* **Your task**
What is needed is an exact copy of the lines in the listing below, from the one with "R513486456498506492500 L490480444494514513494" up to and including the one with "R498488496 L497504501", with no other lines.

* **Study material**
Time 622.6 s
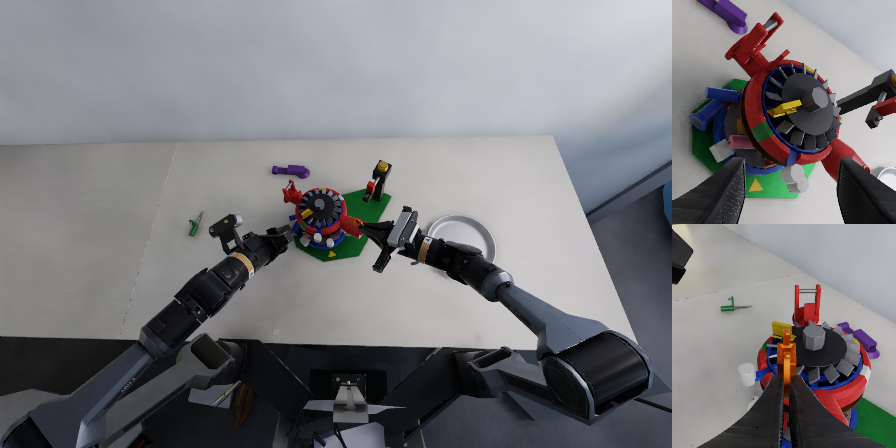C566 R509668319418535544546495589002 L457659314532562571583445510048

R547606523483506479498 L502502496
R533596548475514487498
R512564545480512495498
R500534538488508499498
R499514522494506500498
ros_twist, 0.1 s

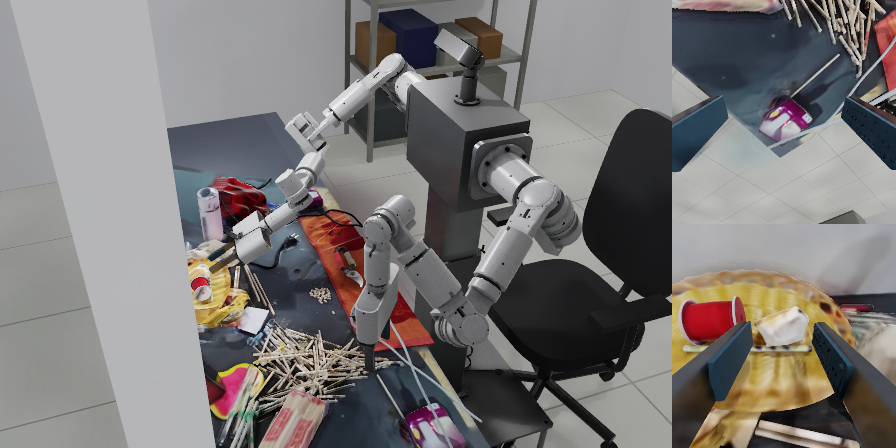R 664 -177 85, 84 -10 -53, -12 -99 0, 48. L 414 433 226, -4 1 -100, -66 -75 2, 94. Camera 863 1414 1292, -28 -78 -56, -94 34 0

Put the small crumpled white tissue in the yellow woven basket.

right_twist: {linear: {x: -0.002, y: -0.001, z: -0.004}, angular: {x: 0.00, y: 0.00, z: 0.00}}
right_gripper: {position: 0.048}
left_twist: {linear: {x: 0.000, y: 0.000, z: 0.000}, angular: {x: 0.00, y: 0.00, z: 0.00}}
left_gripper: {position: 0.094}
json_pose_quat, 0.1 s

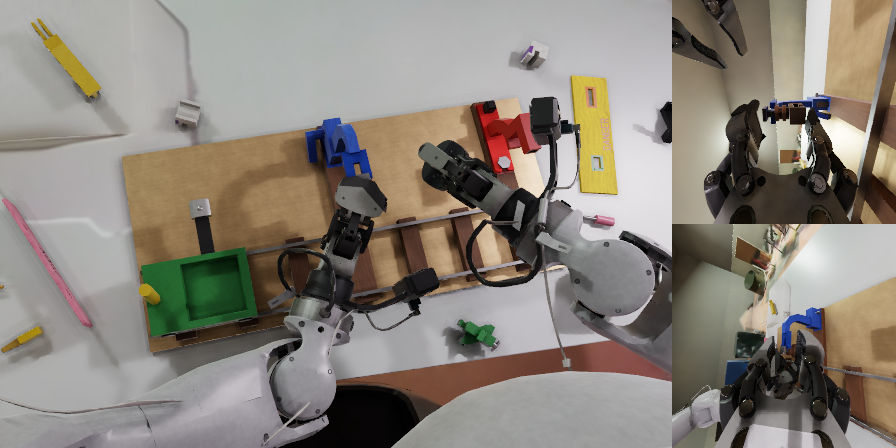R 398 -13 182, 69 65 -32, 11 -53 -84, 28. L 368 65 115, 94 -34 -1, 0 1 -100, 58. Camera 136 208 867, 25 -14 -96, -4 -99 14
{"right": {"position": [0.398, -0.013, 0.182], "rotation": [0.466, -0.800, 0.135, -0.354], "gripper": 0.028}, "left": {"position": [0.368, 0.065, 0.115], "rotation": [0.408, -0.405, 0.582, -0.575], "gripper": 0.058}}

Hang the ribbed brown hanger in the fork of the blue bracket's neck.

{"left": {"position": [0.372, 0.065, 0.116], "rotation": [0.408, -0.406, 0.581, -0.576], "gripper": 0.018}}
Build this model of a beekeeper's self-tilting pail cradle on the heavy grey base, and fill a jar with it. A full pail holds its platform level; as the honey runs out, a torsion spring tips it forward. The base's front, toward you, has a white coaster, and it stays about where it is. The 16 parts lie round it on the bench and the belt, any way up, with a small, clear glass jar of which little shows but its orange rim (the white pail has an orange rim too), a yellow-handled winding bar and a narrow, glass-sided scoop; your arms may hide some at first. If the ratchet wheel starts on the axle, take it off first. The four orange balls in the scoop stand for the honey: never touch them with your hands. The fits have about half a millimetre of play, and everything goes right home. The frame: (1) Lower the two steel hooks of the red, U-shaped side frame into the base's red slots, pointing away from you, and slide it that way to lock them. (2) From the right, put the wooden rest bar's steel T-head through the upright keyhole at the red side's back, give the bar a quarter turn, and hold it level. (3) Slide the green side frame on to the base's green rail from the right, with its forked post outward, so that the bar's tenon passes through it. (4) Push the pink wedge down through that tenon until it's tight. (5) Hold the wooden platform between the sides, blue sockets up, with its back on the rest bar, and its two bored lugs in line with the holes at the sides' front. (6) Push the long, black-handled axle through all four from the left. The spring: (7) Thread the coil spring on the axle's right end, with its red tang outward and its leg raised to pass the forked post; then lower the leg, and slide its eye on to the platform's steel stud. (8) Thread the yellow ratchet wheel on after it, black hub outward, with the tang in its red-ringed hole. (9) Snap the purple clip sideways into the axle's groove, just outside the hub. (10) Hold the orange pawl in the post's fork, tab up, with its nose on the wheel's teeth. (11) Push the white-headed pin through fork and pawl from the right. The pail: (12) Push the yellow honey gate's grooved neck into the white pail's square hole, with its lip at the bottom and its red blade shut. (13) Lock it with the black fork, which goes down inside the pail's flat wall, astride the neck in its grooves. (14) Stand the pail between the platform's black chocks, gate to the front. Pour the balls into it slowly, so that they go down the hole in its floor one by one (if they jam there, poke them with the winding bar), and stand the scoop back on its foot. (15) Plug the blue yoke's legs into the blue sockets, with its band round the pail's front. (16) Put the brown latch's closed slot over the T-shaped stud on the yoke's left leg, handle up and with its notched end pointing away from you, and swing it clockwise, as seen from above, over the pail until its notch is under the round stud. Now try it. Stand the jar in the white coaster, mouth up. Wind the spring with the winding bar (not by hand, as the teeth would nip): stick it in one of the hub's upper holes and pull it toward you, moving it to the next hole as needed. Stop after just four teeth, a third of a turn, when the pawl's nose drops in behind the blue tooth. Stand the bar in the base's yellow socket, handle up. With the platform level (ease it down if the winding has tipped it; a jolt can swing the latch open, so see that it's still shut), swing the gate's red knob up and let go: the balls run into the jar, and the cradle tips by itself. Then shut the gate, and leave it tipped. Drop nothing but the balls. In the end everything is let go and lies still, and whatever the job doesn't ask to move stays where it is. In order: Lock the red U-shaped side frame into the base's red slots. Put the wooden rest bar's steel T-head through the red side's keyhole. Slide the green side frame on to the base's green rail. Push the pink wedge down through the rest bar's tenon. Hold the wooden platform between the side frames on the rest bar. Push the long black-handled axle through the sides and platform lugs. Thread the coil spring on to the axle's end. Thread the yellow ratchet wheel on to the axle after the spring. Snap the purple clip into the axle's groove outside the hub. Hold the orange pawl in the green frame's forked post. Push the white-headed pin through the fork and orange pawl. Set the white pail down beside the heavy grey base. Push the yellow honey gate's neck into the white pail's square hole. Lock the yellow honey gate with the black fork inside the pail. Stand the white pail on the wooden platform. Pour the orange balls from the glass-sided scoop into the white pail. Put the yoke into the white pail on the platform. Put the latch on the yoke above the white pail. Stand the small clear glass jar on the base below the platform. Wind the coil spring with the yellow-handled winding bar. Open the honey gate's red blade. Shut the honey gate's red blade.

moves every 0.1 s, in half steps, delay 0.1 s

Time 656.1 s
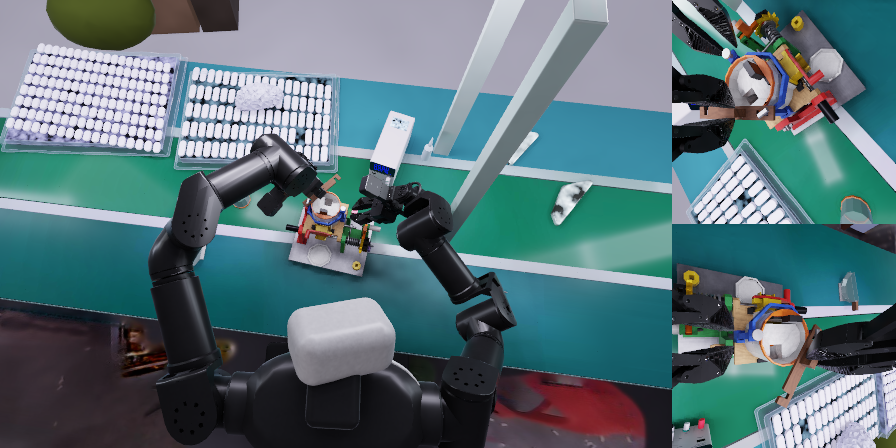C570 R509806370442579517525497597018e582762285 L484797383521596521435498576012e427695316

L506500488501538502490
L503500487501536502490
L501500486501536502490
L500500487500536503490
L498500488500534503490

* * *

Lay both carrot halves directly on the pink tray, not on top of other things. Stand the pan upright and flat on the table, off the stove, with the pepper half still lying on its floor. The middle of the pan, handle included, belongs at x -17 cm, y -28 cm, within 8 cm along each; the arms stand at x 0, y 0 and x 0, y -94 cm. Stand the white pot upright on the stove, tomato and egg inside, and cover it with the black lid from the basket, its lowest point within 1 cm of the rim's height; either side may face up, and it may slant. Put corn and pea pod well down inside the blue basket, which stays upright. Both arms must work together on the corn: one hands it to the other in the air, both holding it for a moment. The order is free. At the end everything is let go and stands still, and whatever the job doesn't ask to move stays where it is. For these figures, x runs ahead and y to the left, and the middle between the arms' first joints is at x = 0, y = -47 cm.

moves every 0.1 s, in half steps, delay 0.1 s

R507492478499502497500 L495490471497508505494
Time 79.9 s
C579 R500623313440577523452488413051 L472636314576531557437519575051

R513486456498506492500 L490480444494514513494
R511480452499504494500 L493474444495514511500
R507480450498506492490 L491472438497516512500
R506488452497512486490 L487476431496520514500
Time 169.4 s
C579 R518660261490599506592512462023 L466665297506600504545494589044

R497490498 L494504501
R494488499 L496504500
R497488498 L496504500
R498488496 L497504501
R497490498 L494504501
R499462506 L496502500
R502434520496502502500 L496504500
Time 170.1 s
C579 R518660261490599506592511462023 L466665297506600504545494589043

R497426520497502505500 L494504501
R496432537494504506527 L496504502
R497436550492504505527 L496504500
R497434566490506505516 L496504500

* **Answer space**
R513486456498506492500 L490480444494514513494
R511480452499504494500 L493474444495514511500
R507480450498506492490 L491472438497516512500
R506488452497512486490 L487476431496520514500
Time 169.4 s
C579 R518660261490599506592512462023 L466665297506600504545494589044

R497490498 L494504501
R494488499 L496504500
R497488498 L496504500
R498488496 L497504501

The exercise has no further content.